Species of gastropod

Turbonilla lazaroensis is a species of sea snail, a marine gastropod mollusk in the family Pyramidellidae, the pyrams and their allies.

==Description==
The milk-white shell has an extremely slender, elongate conic shape. The length of the type specimen measures 5.8 mm. The whorls of the protoconch of the type specimen are decollated and the first three whorls of the teleoconch are probably lost. The remaining 9¼ whorls of the teleoconch are flattened. They are situated very high between the sutures, and slightly excurved immediately below the feebly shouldered summit. They are marked by very regular and regularly spaced well-rounded, slightly protractive axial ribs of which 20 occur upon all the remaining turns excepting the last two. Of these the penultimate has 24 and the last 32.
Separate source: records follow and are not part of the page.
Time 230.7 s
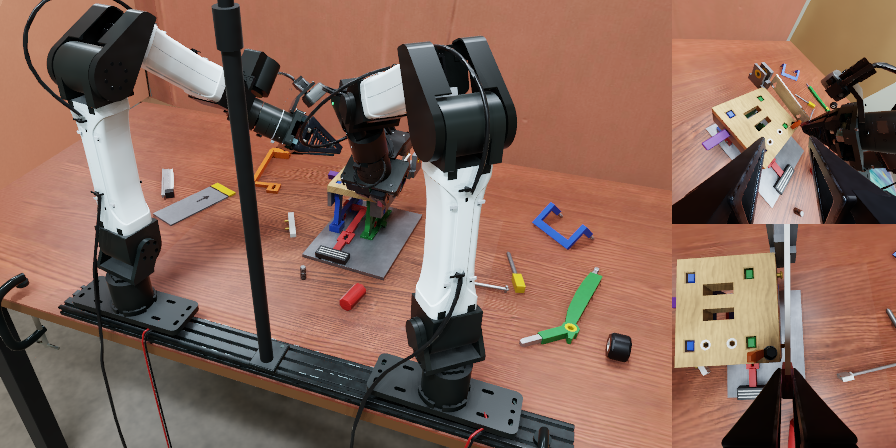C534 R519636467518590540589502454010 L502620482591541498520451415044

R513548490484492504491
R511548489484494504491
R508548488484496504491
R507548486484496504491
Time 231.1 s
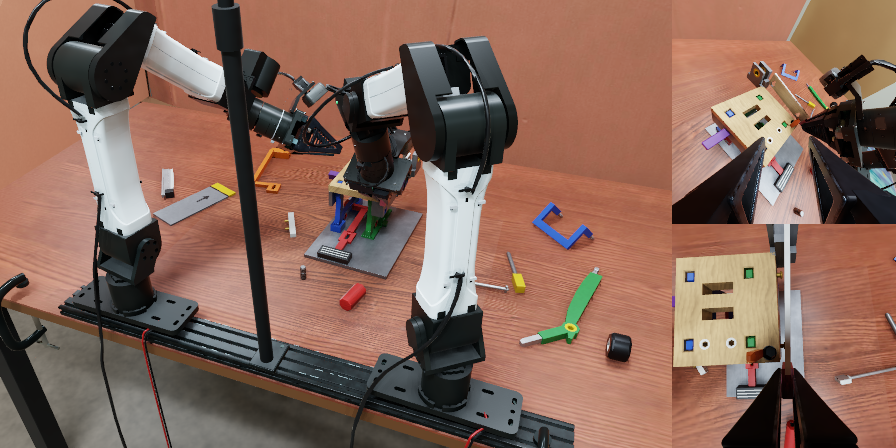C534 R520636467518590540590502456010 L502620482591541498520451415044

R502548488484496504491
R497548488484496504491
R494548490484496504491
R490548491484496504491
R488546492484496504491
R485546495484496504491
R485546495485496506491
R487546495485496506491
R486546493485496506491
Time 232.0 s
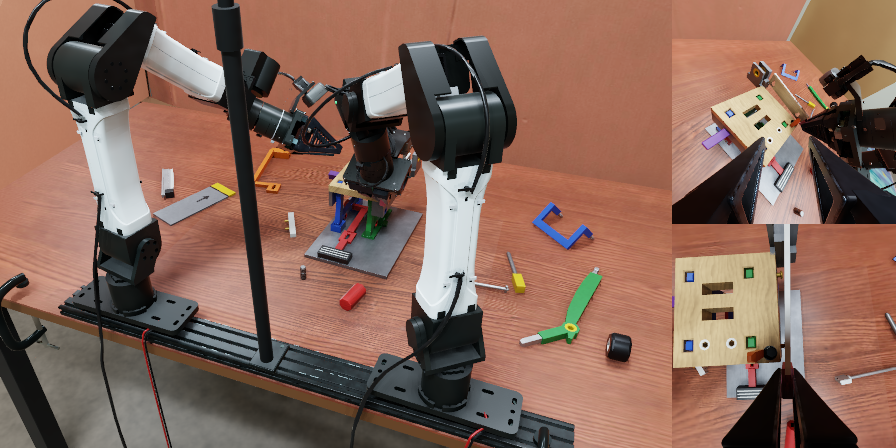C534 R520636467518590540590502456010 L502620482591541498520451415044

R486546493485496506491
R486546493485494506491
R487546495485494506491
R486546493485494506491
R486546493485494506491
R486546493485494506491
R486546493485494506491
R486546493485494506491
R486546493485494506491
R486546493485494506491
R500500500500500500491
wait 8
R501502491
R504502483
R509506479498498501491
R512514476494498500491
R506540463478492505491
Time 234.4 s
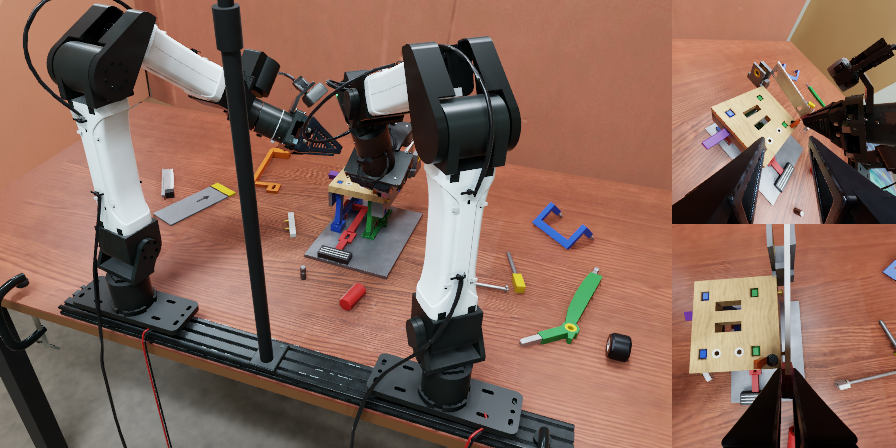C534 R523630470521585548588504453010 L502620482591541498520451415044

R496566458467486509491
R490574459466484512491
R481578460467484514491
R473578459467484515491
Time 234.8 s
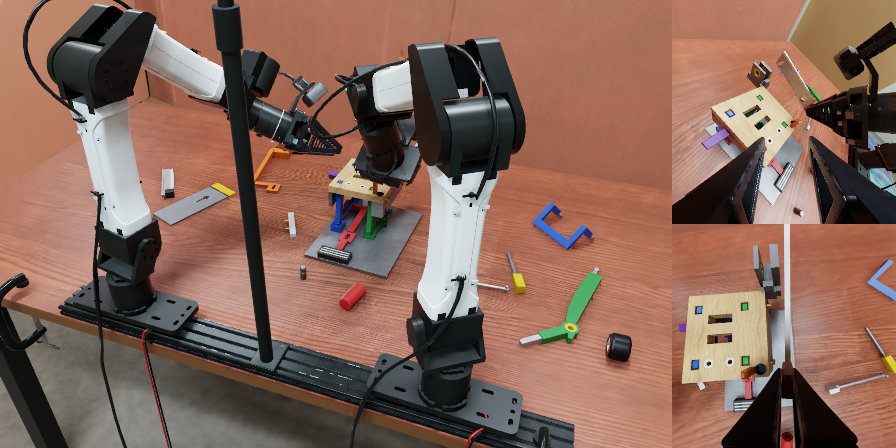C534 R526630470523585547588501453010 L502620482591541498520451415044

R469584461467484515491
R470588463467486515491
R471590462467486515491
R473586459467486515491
The intercostal spaces are a little narrower than the ribs. They are marked by 17 spiral series of pits of which the first 16 are subequal and subequally spaced. The last, the peripheral pit is a little wider than the rest and separated from the sixteenth by a space about five times as wide as those separating the other pits. The first pit is about as far anterior to the summit as the sixteenth is distant from the seventeenth. The suture is slightly contracted. The periphery of the body whorl is well rounded.

The base of the shell is attenuated marked by the very feeble continuation of the axial ribs and eight wavy incised spiral lines which are of about the same strength but not of equal spacing. A broad band separates the peripheral line of pits from the first basal line. The next three lines are closely and equally spaced, while the fourth is a little farther from the third than that is from the second, and the distance between the fourth and fifth is in equal proportions greater than that between the third and fourth. The rest are again narrowly and about equally spaced. The aperture is elongate oval. The posterior angle is acute. The outer lip is thin showing the external sculpture within by transmitted light. The inner lip is slightly curved reflected and appressed to the attenuated base for almost its entire length. It is provided with a very oblique, strong fold at its insertion. The parietal wall is glazed by a thin callus.

==Distribution==
The type specimen was found in the Pacific Ocean off Santa Maria Bay, Baja California peninsula.